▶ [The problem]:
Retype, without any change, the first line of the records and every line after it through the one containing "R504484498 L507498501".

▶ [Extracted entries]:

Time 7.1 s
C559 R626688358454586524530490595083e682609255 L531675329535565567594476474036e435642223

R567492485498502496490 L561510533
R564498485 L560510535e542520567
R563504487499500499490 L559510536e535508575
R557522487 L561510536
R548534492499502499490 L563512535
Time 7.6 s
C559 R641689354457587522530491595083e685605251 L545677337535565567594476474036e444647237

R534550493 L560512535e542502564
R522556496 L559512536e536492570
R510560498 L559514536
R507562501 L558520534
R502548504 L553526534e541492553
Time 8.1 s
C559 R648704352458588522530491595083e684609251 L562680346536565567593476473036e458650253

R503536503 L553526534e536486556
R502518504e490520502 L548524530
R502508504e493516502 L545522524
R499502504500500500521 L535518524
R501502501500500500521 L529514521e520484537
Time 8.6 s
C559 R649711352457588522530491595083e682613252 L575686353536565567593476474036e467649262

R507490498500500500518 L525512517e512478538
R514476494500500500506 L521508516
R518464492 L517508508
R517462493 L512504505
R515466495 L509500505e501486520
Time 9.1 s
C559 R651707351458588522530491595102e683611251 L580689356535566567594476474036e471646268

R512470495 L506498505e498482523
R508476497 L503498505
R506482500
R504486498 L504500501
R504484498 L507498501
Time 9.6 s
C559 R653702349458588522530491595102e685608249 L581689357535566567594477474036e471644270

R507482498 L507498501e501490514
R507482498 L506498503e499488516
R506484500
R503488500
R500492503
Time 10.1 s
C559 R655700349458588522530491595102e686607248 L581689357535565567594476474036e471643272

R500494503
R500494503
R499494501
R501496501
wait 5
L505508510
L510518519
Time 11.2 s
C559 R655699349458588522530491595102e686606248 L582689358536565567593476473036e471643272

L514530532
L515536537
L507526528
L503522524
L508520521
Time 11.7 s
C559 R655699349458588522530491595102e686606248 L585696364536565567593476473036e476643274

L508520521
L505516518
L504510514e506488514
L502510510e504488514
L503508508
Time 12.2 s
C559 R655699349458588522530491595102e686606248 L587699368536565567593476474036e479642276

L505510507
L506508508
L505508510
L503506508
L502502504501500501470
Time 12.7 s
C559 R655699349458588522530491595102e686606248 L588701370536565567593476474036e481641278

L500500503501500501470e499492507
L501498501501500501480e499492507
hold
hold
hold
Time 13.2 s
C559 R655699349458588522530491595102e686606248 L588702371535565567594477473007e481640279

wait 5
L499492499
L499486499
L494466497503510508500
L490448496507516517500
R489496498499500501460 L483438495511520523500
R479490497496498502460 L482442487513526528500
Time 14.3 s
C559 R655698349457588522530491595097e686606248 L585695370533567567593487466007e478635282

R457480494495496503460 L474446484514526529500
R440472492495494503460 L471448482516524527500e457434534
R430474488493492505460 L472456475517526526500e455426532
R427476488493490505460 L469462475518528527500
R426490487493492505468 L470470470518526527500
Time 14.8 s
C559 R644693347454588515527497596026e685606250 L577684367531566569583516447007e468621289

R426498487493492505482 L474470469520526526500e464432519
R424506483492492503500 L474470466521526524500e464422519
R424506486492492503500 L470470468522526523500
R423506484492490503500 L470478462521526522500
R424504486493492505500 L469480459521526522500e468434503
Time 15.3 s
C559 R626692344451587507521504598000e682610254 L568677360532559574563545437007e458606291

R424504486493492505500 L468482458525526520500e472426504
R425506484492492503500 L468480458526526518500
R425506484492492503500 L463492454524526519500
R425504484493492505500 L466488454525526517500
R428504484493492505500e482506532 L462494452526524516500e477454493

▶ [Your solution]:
Time 7.1 s
C559 R626688358454586524530490595083e682609255 L531675329535565567594476474036e435642223

R567492485498502496490 L561510533
R564498485 L560510535e542520567
R563504487499500499490 L559510536e535508575
R557522487 L561510536
R548534492499502499490 L563512535
Time 7.6 s
C559 R641689354457587522530491595083e685605251 L545677337535565567594476474036e444647237

R534550493 L560512535e542502564
R522556496 L559512536e536492570
R510560498 L559514536
R507562501 L558520534
R502548504 L553526534e541492553
Time 8.1 s
C559 R648704352458588522530491595083e684609251 L562680346536565567593476473036e458650253

R503536503 L553526534e536486556
R502518504e490520502 L548524530
R502508504e493516502 L545522524
R499502504500500500521 L535518524
R501502501500500500521 L529514521e520484537
Time 8.6 s
C559 R649711352457588522530491595083e682613252 L575686353536565567593476474036e467649262

R507490498500500500518 L525512517e512478538
R514476494500500500506 L521508516
R518464492 L517508508
R517462493 L512504505
R515466495 L509500505e501486520
Time 9.1 s
C559 R651707351458588522530491595102e683611251 L580689356535566567594476474036e471646268

R512470495 L506498505e498482523
R508476497 L503498505
R506482500
R504486498 L504500501
R504484498 L507498501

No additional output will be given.